R^2 Training set | R^2 Test set | |
---|---|---|
Linear regression | 0.06 | -0.09 |
Bayesian regression | 0.015 | 0.00 |
Decision Tree(depth20) | 0.973 | -1.116 |
We can conclude that the model overfits severly by the metrics given by decision tree, the model has learned noise and specific patterns in the training data that do not generalize to new data. So I will use ensemble models like random forest or XG Boost, etc to reduce the overfitting issue, and use cross-validation to replace train-test split.
Cheerfully, after fitting with random forest, the r2 squared values become: r2_train: 0.846, r2_test: -0.118. Which means the model come predict on the training set pretty decently, but it is still over-fits. Even though the model is still very over-fitting, now at least I know the ensemble methods work much better than any other base models on the training sets.
Now I will write a solver to find the best parameters for the random forest
Random Forest models can overfit if they are too complex, I can try reducing the number of trees in the forest (n_estimators
), limiting the maximum depth of the trees (max_depth
), or increasing the minimum number of samples required to split a node (min_samples_split
).
"When tuning these hyperparameters, it's essential to strike a balance between model complexity and performance on unseen data. This often involves experimentation and iterative refinement based on performance metrics obtained through cross-validation.
For example, you might start with a broad search over a range of hyperparameter values and then narrow down to a smaller range for finer tuning. Additionally, techniques like grid search or random search can help automate the hyperparameter tuning process by systematically exploring different combinations of hyperparameters."
Cross validation After doing 5-folds cross-validation, we get the metrics on the model performance: Cross-Validation Scores: [-0.0507099 -0.02806235 -0.30720464 -0.05822736 -0.14245818] Mean R-squared: -0.11733248582526827 Standard Deviation of R-squared: 0.10255133019771644
Which means the ensemble model did pretty bad on the prediction.
After tweeking the parameters and models many times, I found out that the R squred value is constanly always negative, it got me thinking, is the prediction target too hard to predict? Is predicting the daily return too ambitious? Should I predict a range instead? Or should I only predict direction? etc.

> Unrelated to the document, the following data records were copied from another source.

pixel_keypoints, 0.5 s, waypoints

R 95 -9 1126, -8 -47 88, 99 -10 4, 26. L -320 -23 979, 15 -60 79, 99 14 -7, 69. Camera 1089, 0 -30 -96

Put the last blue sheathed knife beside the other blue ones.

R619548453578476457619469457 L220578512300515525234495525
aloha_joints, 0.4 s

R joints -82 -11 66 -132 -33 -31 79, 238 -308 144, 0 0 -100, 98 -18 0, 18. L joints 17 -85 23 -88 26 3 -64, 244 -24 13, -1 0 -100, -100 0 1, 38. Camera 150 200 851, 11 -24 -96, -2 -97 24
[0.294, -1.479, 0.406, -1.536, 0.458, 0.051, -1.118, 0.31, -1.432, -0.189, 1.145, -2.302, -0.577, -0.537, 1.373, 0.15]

I need to re-direct the steer.
After changing the prediction target from one-day-forward retunr AAPL_ret_f1
to moving averages AAPL_Px_100MA
, the corelation between features and prediction target become much greater, and the R-squared value on both training test and test set are both positive now!

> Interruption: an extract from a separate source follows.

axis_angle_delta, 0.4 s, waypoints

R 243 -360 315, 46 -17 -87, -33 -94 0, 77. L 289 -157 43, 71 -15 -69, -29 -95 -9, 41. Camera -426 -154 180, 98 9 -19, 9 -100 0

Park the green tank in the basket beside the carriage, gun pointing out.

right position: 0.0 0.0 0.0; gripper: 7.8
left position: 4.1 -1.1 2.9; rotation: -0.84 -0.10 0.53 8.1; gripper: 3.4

But when using cross-validation, the scores though are positive, are still very low.
Now I'm thinking using moving averages and breakout system instead as the strategy!

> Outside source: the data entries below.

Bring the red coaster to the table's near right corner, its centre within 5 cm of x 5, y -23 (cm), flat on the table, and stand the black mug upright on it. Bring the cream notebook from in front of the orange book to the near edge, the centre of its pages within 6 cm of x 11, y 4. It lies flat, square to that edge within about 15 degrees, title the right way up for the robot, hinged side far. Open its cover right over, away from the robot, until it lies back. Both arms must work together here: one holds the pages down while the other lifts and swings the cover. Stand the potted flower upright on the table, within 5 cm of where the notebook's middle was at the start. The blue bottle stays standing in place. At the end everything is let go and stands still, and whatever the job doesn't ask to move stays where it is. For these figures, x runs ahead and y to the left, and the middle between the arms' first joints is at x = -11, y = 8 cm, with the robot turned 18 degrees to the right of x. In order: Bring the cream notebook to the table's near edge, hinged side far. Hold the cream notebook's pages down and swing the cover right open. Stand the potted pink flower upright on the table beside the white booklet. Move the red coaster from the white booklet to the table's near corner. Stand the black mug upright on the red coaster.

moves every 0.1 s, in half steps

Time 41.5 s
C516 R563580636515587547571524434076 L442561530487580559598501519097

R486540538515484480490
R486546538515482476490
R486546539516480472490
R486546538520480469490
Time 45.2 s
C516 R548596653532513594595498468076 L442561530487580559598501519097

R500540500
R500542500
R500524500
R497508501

"It’s also useful to compare the R-squared of your model with that of a naive/baseline model, such as a model that predicts returns based on the average historical return. This can give you a better sense of how much additional explanatory power your model provides."
Sharpe Ratio, Maximum dropdown, Alpha and Beta, Residual Analysis
- When tuning these hyperparameters, it's essential to strike a balance between model complexity and performance on unseen data, and it's very hard to do that.
- It is way more efficient if I build the measurement system first before tweeking with models.
- What is R squred value? What does it indicate? R-squared measures the proportion of the variance in the dependent variable that is predictable from the independent variables. It's also crucial to supplement R-squared with other validation techniques, such as analyzing residuals and performing backtesting.
- Does alpha and equity graph apply here?
- Do companies with high ESG scores are more likely to outperform the market in the long run?